Harnstoff dagegen ist ein ungiftiges, geruchloses Mineral, das weltweit als Dünger eingesetzt wird. Dennoch werden harnstoffhaltige Salben schon mal spöttisch als Pipicremes bezeichnet. Aber wenn´s hilft, was soll´s.

 

Schwere Fälle gehören in medizinische Behandlung

Wenn deine Hände aufgesprungen, vielleicht sogar blutig sind, solltest du lieber zum Arzt gehen als selbst daran herumzudoktern. Es kann dann nämlich sein, dass du an einem Hautekzem leidest. Das kann durch falsche Pflege noch verschlimmert werden.

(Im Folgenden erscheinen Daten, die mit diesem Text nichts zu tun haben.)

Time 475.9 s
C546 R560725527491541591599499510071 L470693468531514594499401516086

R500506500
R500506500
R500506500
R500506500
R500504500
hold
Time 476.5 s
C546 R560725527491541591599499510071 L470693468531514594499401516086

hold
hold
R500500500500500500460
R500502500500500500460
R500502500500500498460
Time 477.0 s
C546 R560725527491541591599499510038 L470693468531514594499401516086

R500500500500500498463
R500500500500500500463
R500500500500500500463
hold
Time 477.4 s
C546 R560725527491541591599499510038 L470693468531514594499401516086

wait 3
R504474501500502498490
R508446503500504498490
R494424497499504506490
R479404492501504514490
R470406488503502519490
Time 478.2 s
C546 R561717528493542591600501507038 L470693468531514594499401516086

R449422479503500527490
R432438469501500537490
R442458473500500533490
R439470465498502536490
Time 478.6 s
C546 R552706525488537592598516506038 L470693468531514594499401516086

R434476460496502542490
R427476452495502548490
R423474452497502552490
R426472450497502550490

Erste Anzeichen dafür sind entzündete, gerötete Hautflächen, die jucken und nässen können. Häufigster Grund für ein Ekzem ist die dauerhafte Reizung der Hände, beispielsweise durch allzu aggressive Seifen, Parfums und Chemikalien. Wenn du empfindliche Haut hast, kann auch schon ein ganz normales Produkt zu aggressiv sein.

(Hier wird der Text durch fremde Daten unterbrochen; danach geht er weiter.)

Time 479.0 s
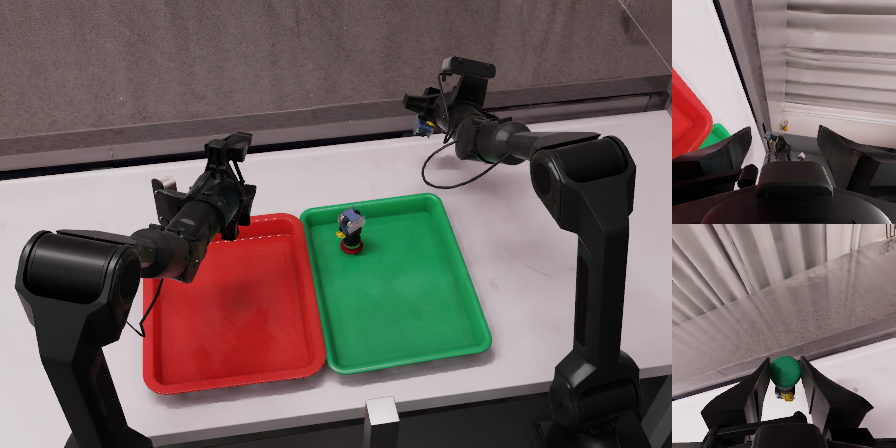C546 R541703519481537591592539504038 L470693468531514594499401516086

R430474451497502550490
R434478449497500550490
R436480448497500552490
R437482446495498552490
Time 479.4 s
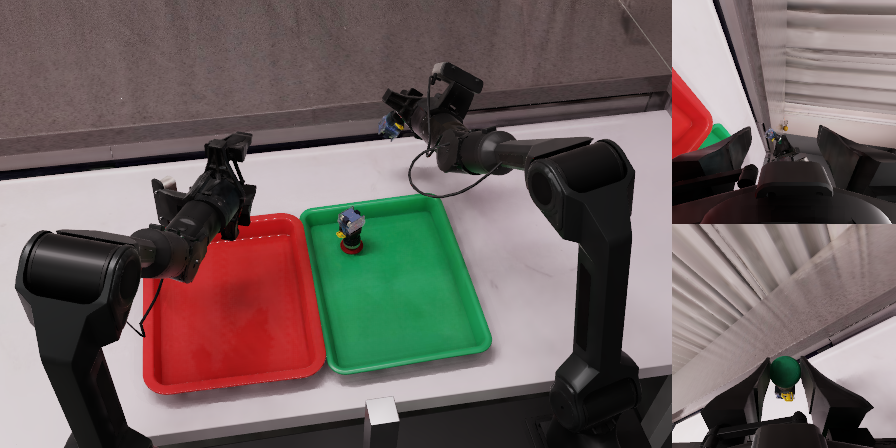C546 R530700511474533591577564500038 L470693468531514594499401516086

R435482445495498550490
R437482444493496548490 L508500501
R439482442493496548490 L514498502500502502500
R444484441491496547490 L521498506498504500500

Bei der Behandlung finden Hautärzte in der  Regel zuerst heraus, welche Substanz für das Ekzem verantwortlich war. Danach bekommst du Salben, eventuell auch Cortison. Wenn du weißt, was die Hautveränderung auslöst, ist es am besten, durch das Tragen von schützenden Handschuhen einem Ekzem vorzubeugen, indem dieser Stoff von der Haut fern gehalten wird.

 

Hausmittel aus dem Kühlschrank ausprobieren

Gegen raue Hände gibt es eine Vielzahl von Empfehlungen aus der Naturapotheke, die auch gern als Hausmittel bezeichnet werden. Beim Lesen von Ratgebern aus der Buchhandlung bekommt man schnell den Eindruck, dass der halbe Kühlschrank-Inhalt zur Behandlung rauer Hände geeignet ist. Umso besser und billiger.

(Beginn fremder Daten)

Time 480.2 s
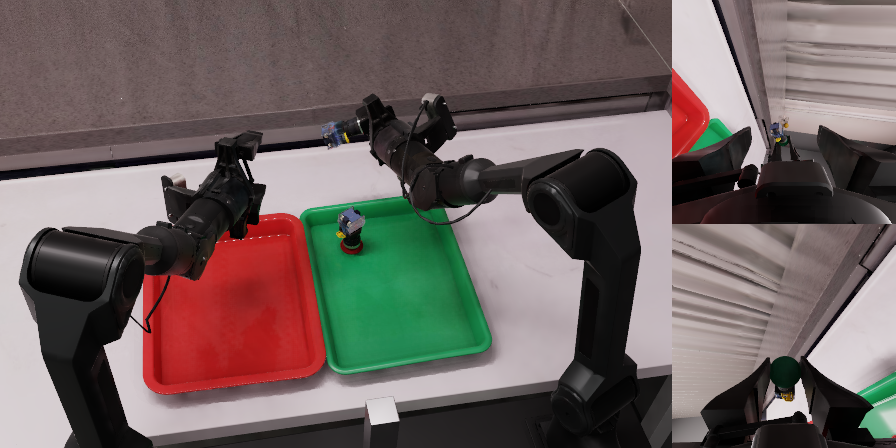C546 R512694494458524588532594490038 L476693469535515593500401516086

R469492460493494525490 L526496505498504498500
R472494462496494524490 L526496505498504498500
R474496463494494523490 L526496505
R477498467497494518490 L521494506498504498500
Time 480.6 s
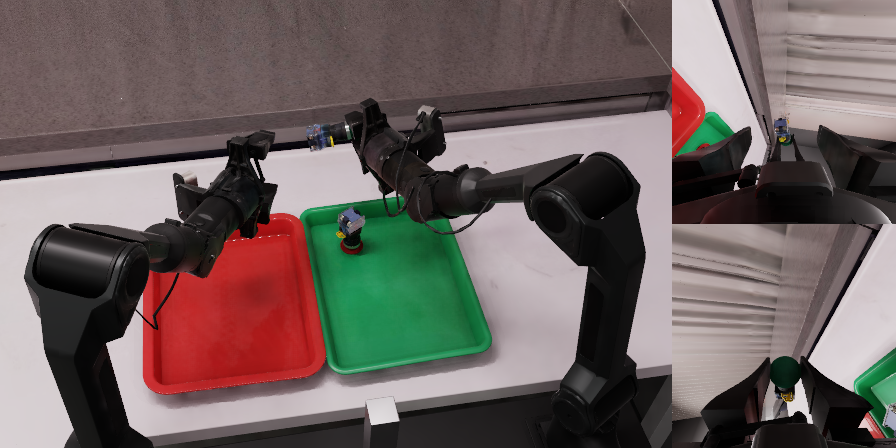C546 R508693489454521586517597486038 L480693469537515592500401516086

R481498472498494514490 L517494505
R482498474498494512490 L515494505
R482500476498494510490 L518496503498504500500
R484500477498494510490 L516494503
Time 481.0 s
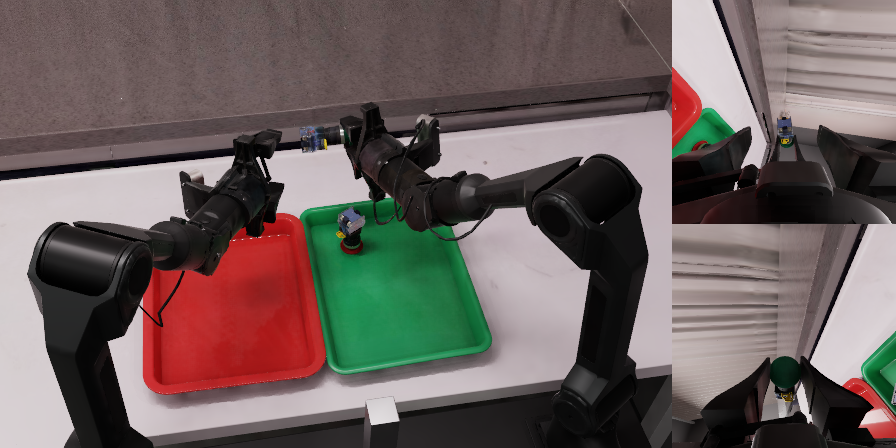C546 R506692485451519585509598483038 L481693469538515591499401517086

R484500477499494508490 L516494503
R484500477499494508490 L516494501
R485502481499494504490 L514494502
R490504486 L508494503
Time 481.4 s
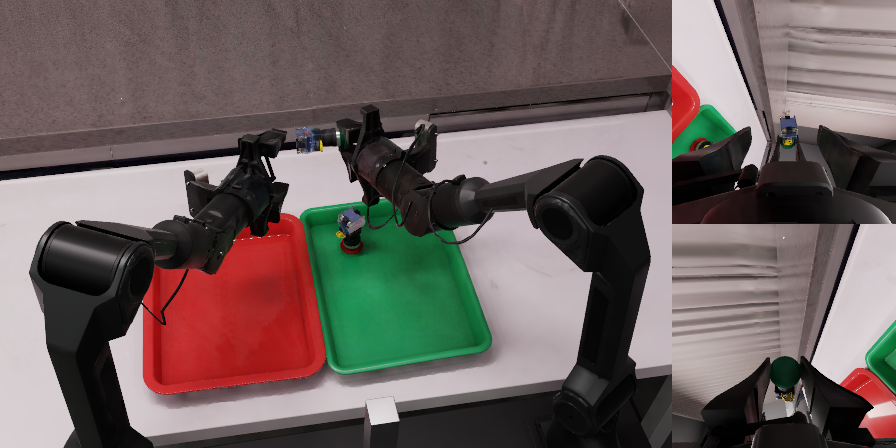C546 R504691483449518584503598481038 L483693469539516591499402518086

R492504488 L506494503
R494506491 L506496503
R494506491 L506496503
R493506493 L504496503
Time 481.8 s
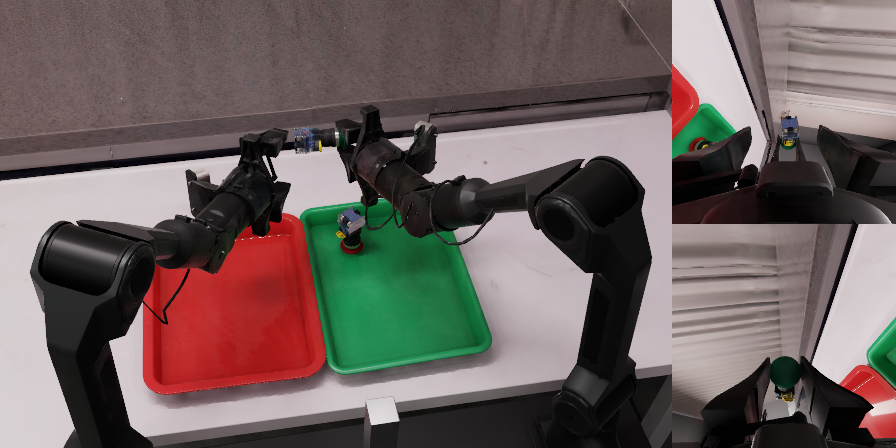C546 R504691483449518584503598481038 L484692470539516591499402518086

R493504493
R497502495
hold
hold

Ob sich die Haut deiner Hände durch eine Zitronensaft-Honig-Mixtur, eine Mohrrübe-Quark-Weizenkeim-Mischung oder Banane-Schlagsahne-Joghurt-Zubereitung beruhigen lässt, musst du selbst herausfinden. Auch Oliven-, Jojoba-, Sonnenblumen-, Mandel-  und Kürbiskernöl zum Einreiben der Hände und kaltes Kartoffelwasser werden gern empfohlen.

Eine selbst hergestellte Handcreme sollte unbedingt auch ölhaltige Avocado enthalten. Es ist durchaus möglich, dass unter all diesen Vorschlägen die für deine Hände geeignete Mischung dabei ist. Probiere es einfach aus. Was nicht wirkt, kannst du ja vielleicht stattdessen noch essen.

 

Fazit der Redaktion

Raue Hände sind so unangenehm wie unschön. Und obendrein auch noch unnötig. Denn durch regelmäßiges Eincremen sind sie ganz leicht zu vermeiden. Es sei denn, hinter dem Problem verbirgt sich eine veritable Hautkrankheit, beispielsweise ein Ekzem. Das kann nur der Arzt behandeln.

Meist ist aber auch diese lästige Erscheinung durch bloßes Einreiben zu beheben, dann eben mit den verschreibungspflichtigen Salben vom Hautarzt. Raue Hände sind also ein Problem, das man nicht vernachlässigen sollte. Sind sie doch so leicht zu beheben.